Laut der Entscheidung der FIS-Führung dürfen Gaming/Wettanbieter keine einzelnen Athleten, die zur FIS gehören, sponsern, sondern nur Veranstaltungen. Die Idee ist klar; die Führung beabsichtigt, die Integrität des Sports zu wahren. Die Tatsache, dass diese gleichen Unternehmen jedoch Veranstaltungen, die von der FIS ausgerichtet werden, sponsern können, ist ziemlich kurios.

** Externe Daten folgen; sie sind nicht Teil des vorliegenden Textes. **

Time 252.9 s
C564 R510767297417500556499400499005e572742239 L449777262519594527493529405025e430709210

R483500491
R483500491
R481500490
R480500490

Es ist auch problematisch, dass die aktuelle Entscheidung keinen Unterschied zwischen Online-Glücksspielseiten macht; sie verbannen nicht nur Sportwettenseiten, sondern auch Pokerseiten und Casinos.

Der größte Verlierer dieser Veranstaltung ist der schwedische Profiskiläufer, zweifache Olympiasieger Marcus Hellner, der ein gesponserter PokerStars-Profi ist, der Vertreter für Poker in Schweden, der sagte:
"Ich finde, es klingt seltsam und verzerrt. Es scheint, als wollten sie dich kleinmachen, aber gleichzeitig ihr eigenes Geld verdienen. Aber das ist die FIS … Es gibt viel, worüber man sich bei solchen Entscheidungen wundern kann. Was machen sie? Es liegt ganz beim Einzelnen, mit was er sich identifizieren möchte. Ich spiele gerne Poker und wähle, mich damit zu identifizieren, dafür stehe ich ein. Und ich habe kein Problem damit, es ist eines meiner Interessen."
Das Management des beliebten Skiläufers arbeitet nun an einem Deal mit der FIS, damit er seinen Sponsor behalten kann.
Neben Hellner waren auch viele großartige Athleten, Skiläufer Emil Jönsson ist ein gesponserter Spieler von Unibet.